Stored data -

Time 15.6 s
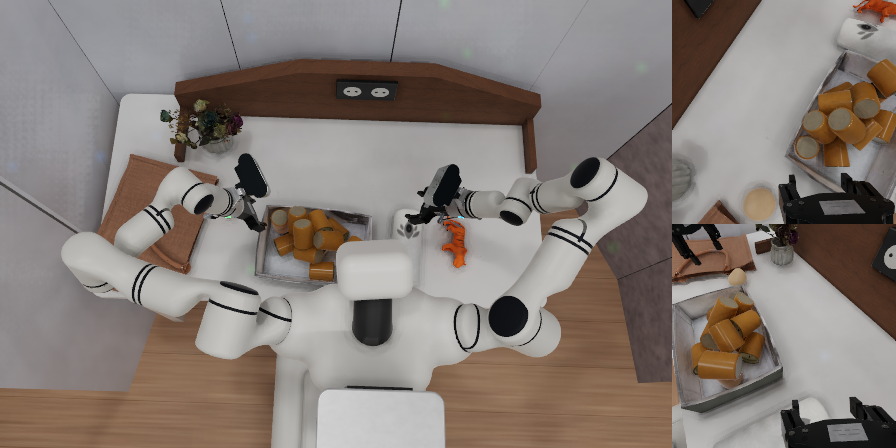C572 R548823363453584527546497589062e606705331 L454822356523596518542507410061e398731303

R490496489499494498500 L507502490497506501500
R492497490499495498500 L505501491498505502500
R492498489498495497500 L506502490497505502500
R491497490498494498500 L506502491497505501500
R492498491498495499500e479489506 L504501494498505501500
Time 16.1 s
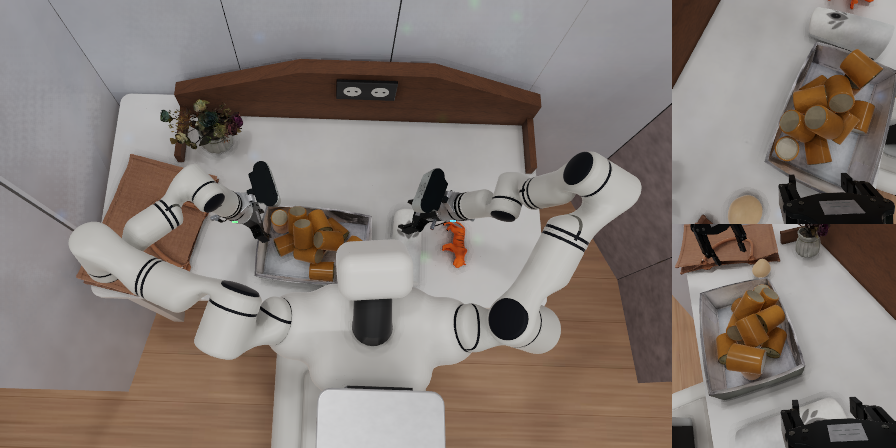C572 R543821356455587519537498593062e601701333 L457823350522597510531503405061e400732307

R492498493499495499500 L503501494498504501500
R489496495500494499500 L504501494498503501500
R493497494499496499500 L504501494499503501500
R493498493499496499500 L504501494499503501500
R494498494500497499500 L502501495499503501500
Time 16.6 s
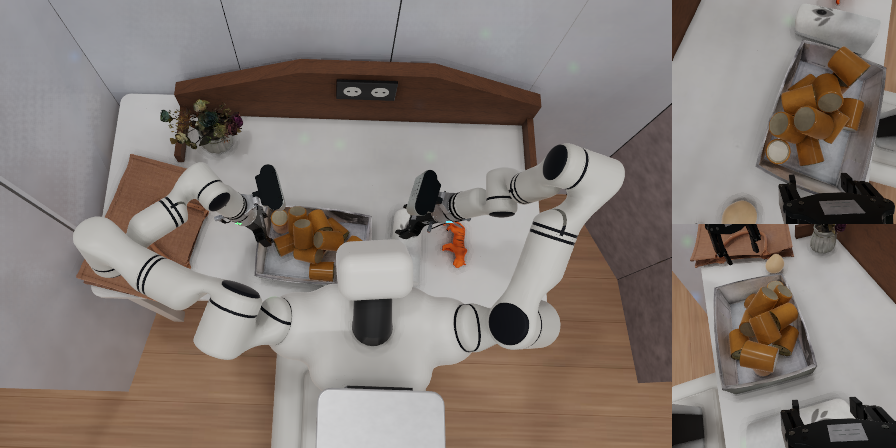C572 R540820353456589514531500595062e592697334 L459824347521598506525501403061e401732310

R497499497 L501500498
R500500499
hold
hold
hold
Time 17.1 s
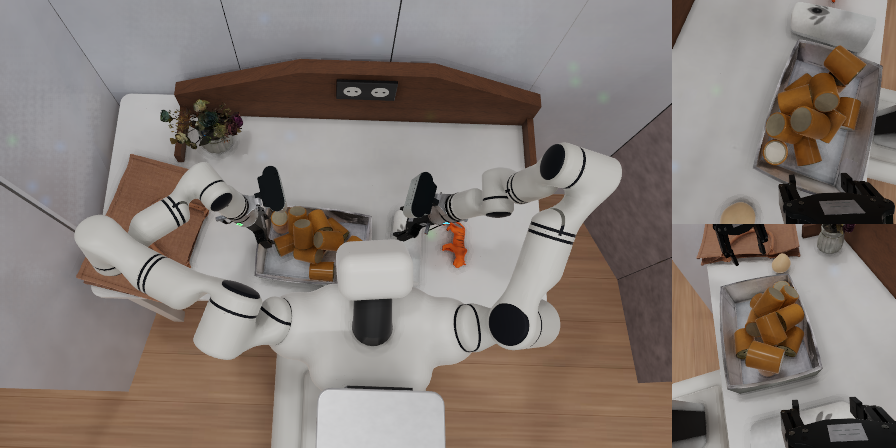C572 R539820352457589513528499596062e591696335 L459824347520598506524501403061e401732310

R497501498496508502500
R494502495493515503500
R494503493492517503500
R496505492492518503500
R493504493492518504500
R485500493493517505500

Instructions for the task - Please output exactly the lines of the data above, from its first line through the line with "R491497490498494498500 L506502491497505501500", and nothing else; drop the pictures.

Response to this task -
Time 15.6 s
C572 R548823363453584527546497589062e606705331 L454822356523596518542507410061e398731303

R490496489499494498500 L507502490497506501500
R492497490499495498500 L505501491498505502500
R492498489498495497500 L506502490497505502500
R491497490498494498500 L506502491497505501500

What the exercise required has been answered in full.